Y uno de esos capítulo estuvo dedicado a la entonces cenicienta de España -Almería- puesto que más de narrar miserias que de grandezas era el propósito de los viajeros. No fueron los primeros ni los últimos -Sinesio y Cilla- los que arribaron con cuadernos y pluma de faisán a esta provincia áspera: ya lo hicieron antes que ellos Jerónimo Müncer, Pedro Antonio de Alarcón, Delamarre, Garzolini o Brenan, éste ultimo después, por enunciar solo algunos cronistas de viajes, pero quizá casi ninguno lo hizo con tanta minuciosidad, con tanta empatía, con tanta desenvoltura como esta pareja de periodistas venidos de la villa y corte que dedicaron tres años de su vida a dormir en deplorables jergones, en transitar lastimosos caminos y en probar desconsoladores almuerzos, que era lo que ofrecía la España de hace 120 años.

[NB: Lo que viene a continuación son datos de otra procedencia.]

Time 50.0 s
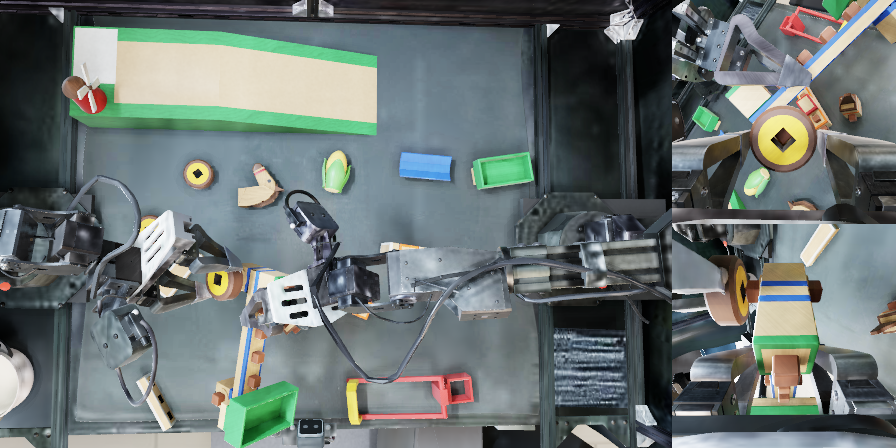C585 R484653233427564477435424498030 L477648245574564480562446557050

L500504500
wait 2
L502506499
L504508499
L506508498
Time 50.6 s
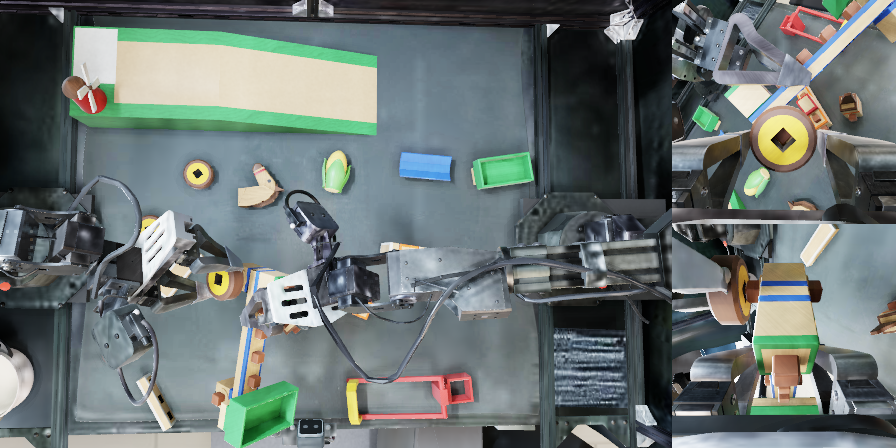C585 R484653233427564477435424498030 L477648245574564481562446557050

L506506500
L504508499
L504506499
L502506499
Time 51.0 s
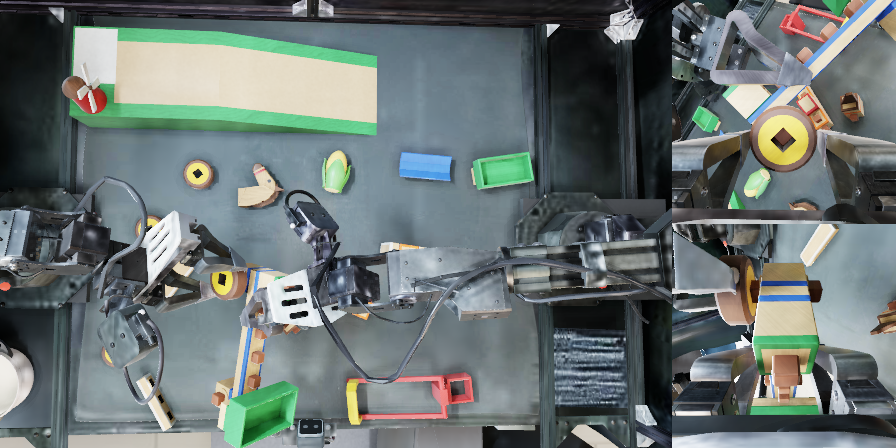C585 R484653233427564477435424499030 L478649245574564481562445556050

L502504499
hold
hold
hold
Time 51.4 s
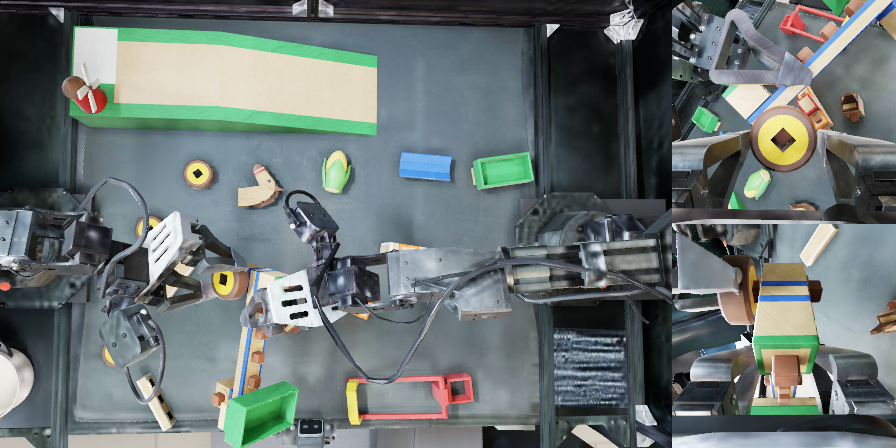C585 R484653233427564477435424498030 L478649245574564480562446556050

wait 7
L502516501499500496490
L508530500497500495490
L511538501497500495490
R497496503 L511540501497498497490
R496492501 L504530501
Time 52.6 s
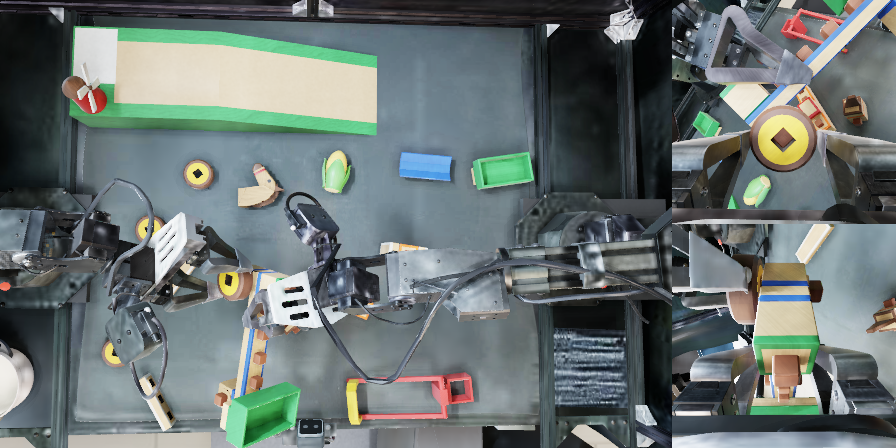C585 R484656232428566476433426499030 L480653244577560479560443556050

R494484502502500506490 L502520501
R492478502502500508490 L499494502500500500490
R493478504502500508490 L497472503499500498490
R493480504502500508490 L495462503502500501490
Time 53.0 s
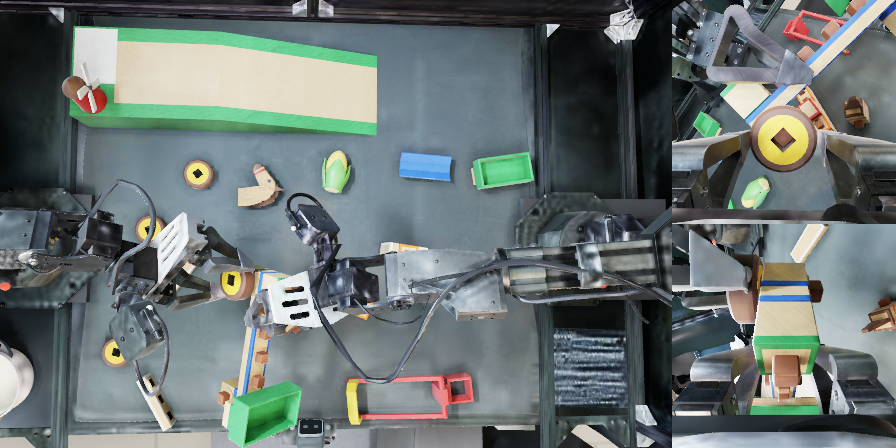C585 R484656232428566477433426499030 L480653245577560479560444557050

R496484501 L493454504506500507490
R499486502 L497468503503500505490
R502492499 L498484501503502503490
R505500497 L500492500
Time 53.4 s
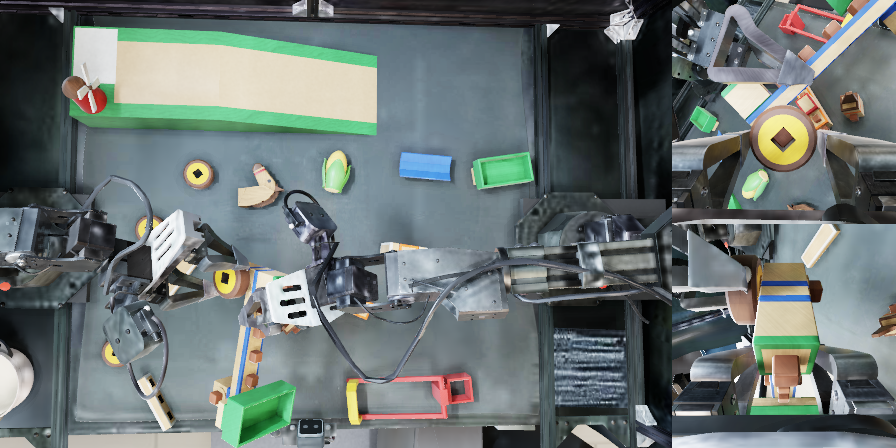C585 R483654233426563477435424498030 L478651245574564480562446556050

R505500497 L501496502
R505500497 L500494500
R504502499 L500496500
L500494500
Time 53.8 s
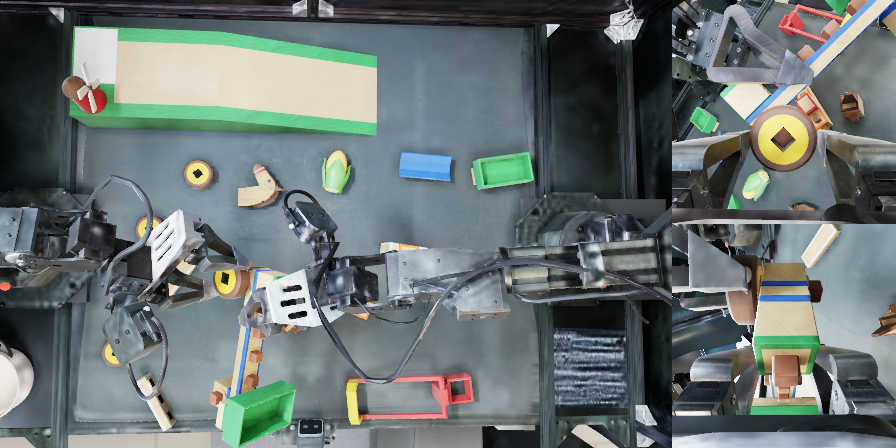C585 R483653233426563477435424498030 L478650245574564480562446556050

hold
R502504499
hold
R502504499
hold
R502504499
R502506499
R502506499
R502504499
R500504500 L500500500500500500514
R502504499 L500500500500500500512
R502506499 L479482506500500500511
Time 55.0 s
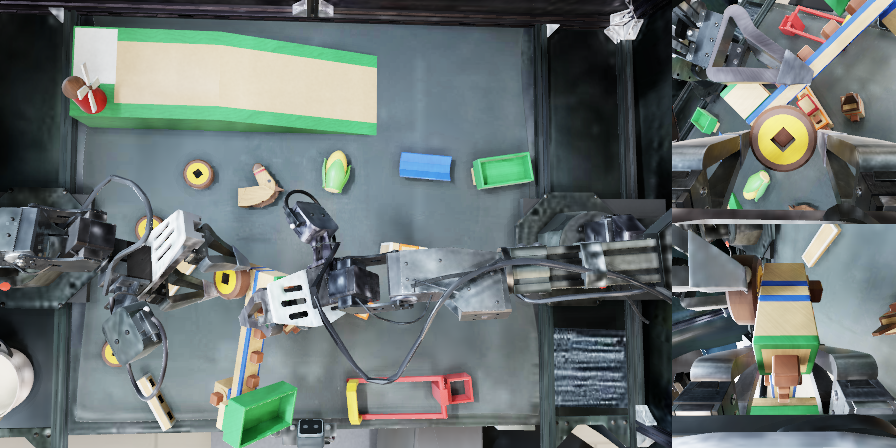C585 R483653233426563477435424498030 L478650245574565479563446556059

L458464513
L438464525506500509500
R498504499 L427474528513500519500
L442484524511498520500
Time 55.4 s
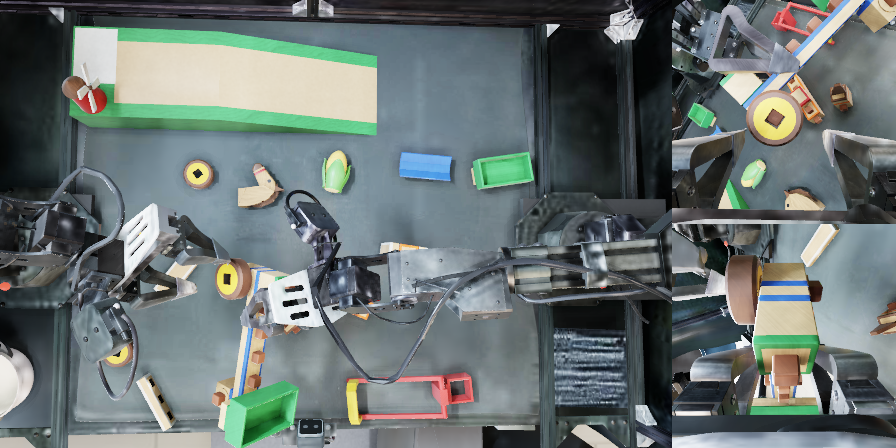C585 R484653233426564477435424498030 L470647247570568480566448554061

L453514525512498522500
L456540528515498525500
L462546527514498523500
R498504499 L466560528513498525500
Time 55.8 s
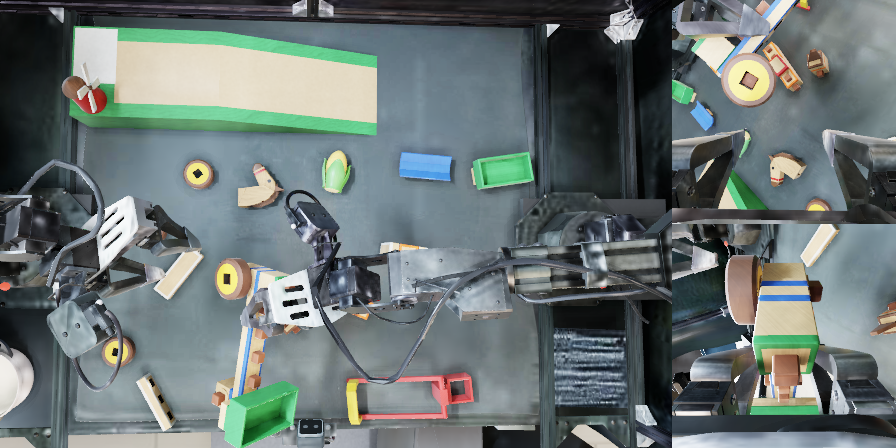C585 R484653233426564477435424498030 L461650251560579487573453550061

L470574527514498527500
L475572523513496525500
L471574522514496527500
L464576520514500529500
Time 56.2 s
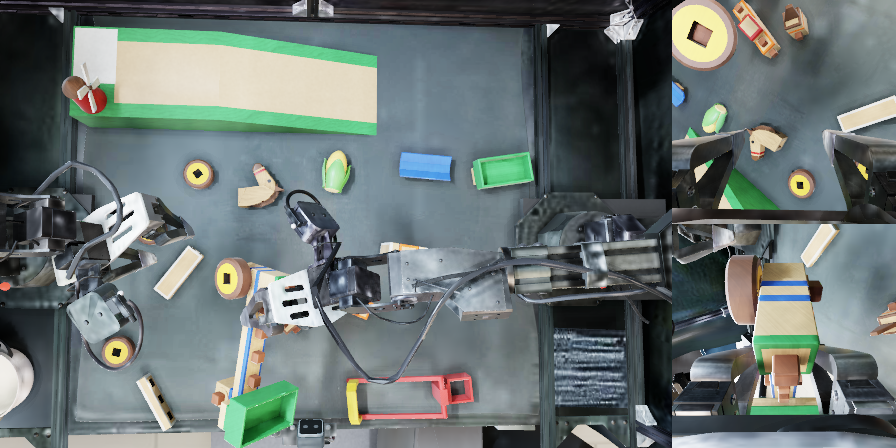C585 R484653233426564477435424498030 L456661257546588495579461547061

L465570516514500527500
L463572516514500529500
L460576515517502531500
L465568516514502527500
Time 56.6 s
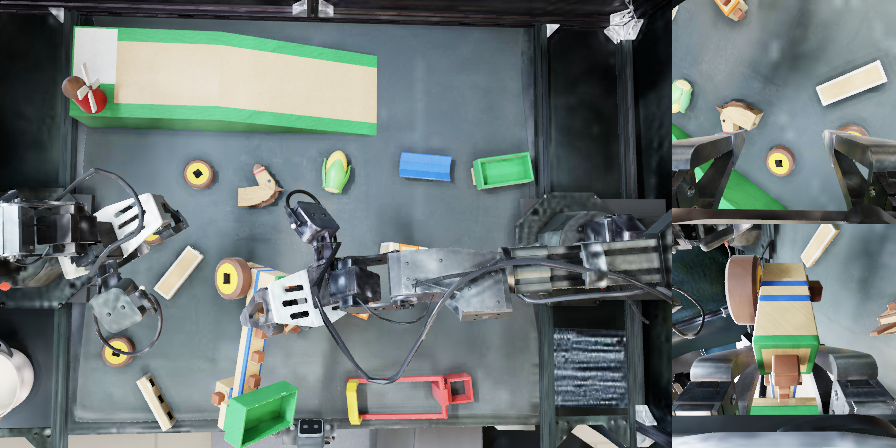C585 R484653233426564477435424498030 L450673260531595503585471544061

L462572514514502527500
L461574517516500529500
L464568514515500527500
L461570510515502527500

Por la provincia de Almería andurrearon en 1897 durante un par de semanas deslumbrados por el ocre del paisaje y la crudeza de la vida. Bajando de Alicante y Murcia, entraron por Huércal-Overa y lo primero que escribió Sinesio en las cuartillas dedicadas al capítulo de Almería fue: “El Gobierno de la Nación considera esta provincia como país extranjero”. Y lo argumentó en el hecho de que al llegar a la estación huercalense, un carabinero de Costas y Fronteras le obligó a abrir y mostrar el equipaje de su maleta, como si acaso escondiera encajes de Flandes o porcelana de Sevres. En esa población visitaron el mercado de cerdos, mulas y borriquillos, caracterizaron a gitanos, chalanes y comerciantes y opinaron que a las mujeres solo les faltaban babuchas para encajar en ese paisaje moruno de casitas blancas. Se hospedaron en la fonda de Alcaraz donde comieron gachas y visitaron el casino y asistieron al trance de un moribundo que tuvo que oír cómo antes de cerrar los ojos ya hicieron sonar las campanas por él, como si fuese ya difunto; a Vera llegaron en diligencia y se hospedaron en el Parador. Allí asistieron a una obra en el Teatro Cervantes y se entremezclaron con la gente en el mercado de las verduras, viendo cómo en las puertas de las casas emparradas algunas mujeres atrapaban las liendres en el pelo de los niños, quienes tenían la costumbre de comer tajadas de melón con limón. Observaron a mujeres ‘gitanazas casi negras’, con los ojos como carbones, con las faldas arremangadas en el lavadero. Viajaron a Sorbas en el coche correo tirado por seis mula con el auriga tocando una trompelilla. Allí se hospedaron en Venta Alegre, donde pernoctaron junto a pastores trashumantes en catres de tijera y compartieron achicoria junto a arrieros y mayorales.
Siete horas tardaron en diligencia desde Sorbas a Almería, entrando por la calle Granada, llenas de obreros y labradores, desembocando en el Paseo del Príncipe Alfonso, festoneado de árboles y de limpiabotas donde tomaron café en el Suizo frente el monumento a los Mártires y su octava real. Hasta que embarcaron en el San Fernando rumbo a Cartagena, entre familias que emprendían la emigración al Brasil o a la Argentina, entre reclutas de cupo destinados a la Guerra de Cuba, que desde la cubierta, con el vapor en marcha, mandaban besos a sus novias o recibían en sordina el mensaje de sus madres queridas, empequeñeciéndose en el muelle entre el vuelo de las gaviotas: “Manué... ¡que escribas!